Appendix: Advanced Cryptography Techniques and Applications

This appendix describes some commonly encountered techniques in Advanced Cryptography that provide useful functionality in secure data processing.

Homomorphic Encryption

In traditional forms of encryption, the only useful operation that can be performed on encrypted data (or ‘ciphertext’) is to decrypt it again to yield the original plaintext. Homomorphic Encryption allows calculations to be performed on encrypted data directly, without first decrypting the data. For example, two ciphertexts can be added together, such that when their sum is later decrypted, the result is the sum of the corresponding plaintexts. There are different types of Homomorphic Encryption, usually called ‘Partial’, ‘Somewhat’ and ‘Fully’ Homomorphic Encryption, in increasing order of utility but also computational complexity.
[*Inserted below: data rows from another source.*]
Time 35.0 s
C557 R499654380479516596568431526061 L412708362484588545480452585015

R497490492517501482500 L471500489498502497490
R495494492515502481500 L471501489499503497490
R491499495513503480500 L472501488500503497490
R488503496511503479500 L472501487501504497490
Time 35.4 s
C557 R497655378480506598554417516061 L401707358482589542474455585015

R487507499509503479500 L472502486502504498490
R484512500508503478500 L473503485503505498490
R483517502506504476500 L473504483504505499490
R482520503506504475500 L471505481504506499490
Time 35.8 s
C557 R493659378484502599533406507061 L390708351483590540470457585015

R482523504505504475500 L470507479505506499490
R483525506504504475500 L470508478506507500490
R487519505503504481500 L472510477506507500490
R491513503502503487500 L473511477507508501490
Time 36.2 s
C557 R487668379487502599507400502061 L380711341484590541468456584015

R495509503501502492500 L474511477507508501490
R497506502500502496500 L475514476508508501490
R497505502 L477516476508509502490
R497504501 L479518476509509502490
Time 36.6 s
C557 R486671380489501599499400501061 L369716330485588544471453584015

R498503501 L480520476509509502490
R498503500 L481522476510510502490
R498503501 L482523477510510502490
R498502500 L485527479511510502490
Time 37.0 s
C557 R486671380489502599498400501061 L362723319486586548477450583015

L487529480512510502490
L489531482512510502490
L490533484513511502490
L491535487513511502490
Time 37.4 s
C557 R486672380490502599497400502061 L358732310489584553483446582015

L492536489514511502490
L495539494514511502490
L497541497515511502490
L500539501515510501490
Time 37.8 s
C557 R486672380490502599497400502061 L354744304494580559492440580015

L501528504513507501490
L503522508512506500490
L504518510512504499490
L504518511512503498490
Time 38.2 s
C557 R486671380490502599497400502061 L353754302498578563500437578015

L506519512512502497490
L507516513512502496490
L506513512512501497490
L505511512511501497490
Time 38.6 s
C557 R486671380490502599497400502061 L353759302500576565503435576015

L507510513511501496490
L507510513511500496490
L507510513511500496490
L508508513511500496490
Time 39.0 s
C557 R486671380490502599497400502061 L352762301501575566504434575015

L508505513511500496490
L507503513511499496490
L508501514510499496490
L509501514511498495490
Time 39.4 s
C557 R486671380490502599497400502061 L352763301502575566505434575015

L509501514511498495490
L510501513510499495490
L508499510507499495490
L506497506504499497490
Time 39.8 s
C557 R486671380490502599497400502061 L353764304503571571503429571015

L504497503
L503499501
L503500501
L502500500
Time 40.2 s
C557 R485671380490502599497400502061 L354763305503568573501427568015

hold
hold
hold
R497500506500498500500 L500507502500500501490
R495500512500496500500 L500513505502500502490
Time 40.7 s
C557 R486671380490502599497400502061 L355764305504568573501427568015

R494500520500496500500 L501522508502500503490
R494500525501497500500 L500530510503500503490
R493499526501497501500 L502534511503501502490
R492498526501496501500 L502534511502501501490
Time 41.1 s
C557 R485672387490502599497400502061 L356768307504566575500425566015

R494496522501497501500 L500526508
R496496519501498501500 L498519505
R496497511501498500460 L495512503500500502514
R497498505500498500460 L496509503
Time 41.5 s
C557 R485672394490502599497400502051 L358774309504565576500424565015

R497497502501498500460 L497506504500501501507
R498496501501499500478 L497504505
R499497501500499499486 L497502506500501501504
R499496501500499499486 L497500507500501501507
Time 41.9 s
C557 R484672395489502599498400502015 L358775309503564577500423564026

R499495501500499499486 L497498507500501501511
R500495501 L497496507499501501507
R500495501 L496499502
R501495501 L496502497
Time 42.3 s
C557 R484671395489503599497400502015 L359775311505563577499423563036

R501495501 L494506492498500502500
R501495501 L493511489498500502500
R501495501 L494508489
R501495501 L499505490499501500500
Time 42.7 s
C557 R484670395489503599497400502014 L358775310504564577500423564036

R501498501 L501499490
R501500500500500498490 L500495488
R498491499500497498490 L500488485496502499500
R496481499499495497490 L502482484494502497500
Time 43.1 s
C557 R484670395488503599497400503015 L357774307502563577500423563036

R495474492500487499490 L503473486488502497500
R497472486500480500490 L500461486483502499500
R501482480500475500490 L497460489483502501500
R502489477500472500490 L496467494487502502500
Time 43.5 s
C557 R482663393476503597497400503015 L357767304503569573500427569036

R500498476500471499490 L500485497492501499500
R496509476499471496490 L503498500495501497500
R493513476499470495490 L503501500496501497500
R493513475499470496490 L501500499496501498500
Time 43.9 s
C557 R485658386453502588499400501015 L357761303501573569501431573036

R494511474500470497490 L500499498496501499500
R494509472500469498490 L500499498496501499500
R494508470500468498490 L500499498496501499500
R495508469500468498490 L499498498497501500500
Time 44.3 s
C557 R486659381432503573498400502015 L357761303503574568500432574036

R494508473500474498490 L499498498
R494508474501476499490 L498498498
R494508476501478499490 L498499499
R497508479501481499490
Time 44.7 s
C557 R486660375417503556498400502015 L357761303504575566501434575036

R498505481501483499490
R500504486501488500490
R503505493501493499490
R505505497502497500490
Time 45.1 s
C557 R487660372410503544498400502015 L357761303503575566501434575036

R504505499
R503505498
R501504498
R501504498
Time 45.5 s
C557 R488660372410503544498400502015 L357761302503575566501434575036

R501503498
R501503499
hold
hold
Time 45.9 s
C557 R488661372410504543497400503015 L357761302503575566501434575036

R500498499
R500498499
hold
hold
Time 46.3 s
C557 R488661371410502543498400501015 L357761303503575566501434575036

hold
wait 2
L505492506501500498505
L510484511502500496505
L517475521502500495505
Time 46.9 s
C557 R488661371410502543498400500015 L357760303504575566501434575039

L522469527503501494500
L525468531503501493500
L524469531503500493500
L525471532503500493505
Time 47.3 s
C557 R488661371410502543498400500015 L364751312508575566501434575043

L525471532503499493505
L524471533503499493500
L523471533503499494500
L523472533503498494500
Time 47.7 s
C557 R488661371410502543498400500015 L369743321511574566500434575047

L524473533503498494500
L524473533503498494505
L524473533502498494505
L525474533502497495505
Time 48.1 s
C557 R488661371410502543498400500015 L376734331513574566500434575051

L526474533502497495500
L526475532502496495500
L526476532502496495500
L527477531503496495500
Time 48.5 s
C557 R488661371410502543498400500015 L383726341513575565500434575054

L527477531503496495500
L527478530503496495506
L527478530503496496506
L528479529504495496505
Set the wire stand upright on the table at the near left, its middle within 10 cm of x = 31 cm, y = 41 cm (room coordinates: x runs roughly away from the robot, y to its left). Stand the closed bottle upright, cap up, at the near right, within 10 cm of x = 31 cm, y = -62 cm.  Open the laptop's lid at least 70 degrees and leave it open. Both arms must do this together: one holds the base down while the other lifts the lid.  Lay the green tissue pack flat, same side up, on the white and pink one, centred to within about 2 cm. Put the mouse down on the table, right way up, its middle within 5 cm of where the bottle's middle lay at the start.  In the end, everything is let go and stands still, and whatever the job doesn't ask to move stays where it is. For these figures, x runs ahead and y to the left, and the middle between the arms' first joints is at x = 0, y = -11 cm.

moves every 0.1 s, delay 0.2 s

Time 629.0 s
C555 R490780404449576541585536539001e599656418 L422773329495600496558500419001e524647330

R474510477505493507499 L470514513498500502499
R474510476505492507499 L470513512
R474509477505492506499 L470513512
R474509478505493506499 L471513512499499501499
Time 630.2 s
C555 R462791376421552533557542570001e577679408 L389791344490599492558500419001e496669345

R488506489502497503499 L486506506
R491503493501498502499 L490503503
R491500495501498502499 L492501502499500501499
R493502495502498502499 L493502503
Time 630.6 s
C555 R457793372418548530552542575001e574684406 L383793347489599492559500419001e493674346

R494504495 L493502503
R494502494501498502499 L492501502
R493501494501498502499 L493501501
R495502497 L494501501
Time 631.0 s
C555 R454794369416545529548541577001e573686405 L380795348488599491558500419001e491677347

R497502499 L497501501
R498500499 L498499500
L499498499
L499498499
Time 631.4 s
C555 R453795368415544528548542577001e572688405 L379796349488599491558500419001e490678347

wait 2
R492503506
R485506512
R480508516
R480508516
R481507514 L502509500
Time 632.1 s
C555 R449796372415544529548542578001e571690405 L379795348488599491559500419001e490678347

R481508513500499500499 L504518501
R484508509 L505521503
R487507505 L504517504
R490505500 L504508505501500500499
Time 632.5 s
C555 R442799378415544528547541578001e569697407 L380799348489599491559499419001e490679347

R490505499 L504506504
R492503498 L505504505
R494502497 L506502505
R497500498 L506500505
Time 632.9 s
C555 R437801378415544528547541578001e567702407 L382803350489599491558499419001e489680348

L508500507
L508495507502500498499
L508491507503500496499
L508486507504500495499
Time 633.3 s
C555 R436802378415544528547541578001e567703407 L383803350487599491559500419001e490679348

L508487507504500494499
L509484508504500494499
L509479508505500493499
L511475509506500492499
Private Information Retrieval

Private information retrieval (PIR) allows a query to be conducted on a database held by another party, with the cooperation of the database owner but without revealing to them what query was submitted, which items of the database were accessed, or what the response to the query was. As an example, PIR is often implemented using Homomorphic Encryption methods.

Example applications: 

  • Searching a database when it is preferable to not disclose the query data (for example, queries for personal medical or genetic data).
  • A bank performing ‘Know Your Customer’ checks querying records held by other banks and institutions to assess financial risks without disclosing the identity of the customer.

Multiparty Computation

Multiparty Computation (MPC),  which is also known as Secure Multiparty Computation, allows a number of cooperating parties to jointly compute an output which is a function of their combined inputs, without ever revealing their inputs to each other. With traditional cryptography, this is possible if there is a trusted third party to perform the computation. Using secure multiparty computation, the trusted third party is not needed. 

Example applications:

  • In financial trading markets, exchanges can match large trade orders without exposing the intentions of their clients, or being able to exploit their privileged position to gain information themselves.
  • Private auctions, allowing the winning bid to be determined while keeping the other bids secret from participants and the auctioneer.

Zero Knowledge Proofs

Zero Knowledge Proofs (ZKP) allow one party (the ‘prover’) to demonstrate to another (the ‘verifier’) that they are in possession of some secret knowledge or have correctly run some computation, without revealing anything about that knowledge. 

Example applications:

  • Proving that a financial transaction has been recorded, without revealing details of the sender, the recipient or the amount.
  • Proving that a user is over a threshold minimum age required to access an online service without providing other proof of identity or date of birth.

Private Set Intersection

In this scenario, two parties each hold a list of data items that they are unwilling to share with the other in their entirety. However, they do agree to cooperate to determine which data items they have in common. Private Set Intersection (PSI) allows one party to compute the intersection of its list with that of another, learning only the common items (or the number of common items) and nothing more.

Example applications:

  • Detecting the appearance of your username and password in a cyber security breach dataset.
  • Fraud detection by banks cooperating to discover patterns of suspicious activity by account holders.

Attribute-Based Encryption

In an Attribute-Based Encryption (ABE) scheme, messages are encrypted so that they can be decrypted by any party possessing a specified attribute or combination of attributes, such as membership of a group, or even having an attribute within a range.

Example application:

  • Broadcasting encrypted materials, so that they can only be decrypted by paid subscribers within a certain geographic region and over a certain age.